Les écrivains d’expression française, selon Malek Haddad

“Je ne fais pas le procès de la langue française, la seule que je possède ; je ne fais pas l’apologie de la langue arabe que je ne possède pas. Aucune langue au monde n’est supérieure à une autre langue. [… ]Je ne puis offrir (à mes lecteurs) qu’un approchant de ma pensée réelle et de leur propre pensée. Permettez-moi de me citer une fois de plus :‘La langue française est mon exil’, mais aujourd’hui, j’ajoute : la langue française est aussi l’exil de mes lecteurs. Le silence n’est pas un suicide, un hara-kiri. Je crois aux positions extrêmes. J’ai décidé de me taire ; je n’éprouve aucun regret ni aucune amertume à poser mon stylo.On ne décolonise pas avec des mots.

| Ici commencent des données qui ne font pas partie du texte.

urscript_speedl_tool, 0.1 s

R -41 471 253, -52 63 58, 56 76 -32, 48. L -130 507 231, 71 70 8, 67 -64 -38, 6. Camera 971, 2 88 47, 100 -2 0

Je demeure convaincu que l’Algérie aura un jour les écrivains qu’elle mérite, qu’elle attend et qu’elle fera. [… ] On peut résister à Massu, à Bugeaud, à n’importe quel colonialiste, mais pas à Molière. [… ] Chez nous, c’est vrai,chaque fois qu’on a fait un bachelier, on a fait un Français. Je parlais de coloniser dans l’âme. [… ] Je dis que nous ne sommes pas représentatifs du tout, nous écrivains d’expression française, et je le répète et je le maintiens plus que jamais, nous représentons un moment pathologique de l’histoire qu’on appelle le colonialisme.” *
* Malek Haddad, cité par Christiane Achour : Anthologie de la littérature algérienne de langue française (Paris, Bordas, 1990).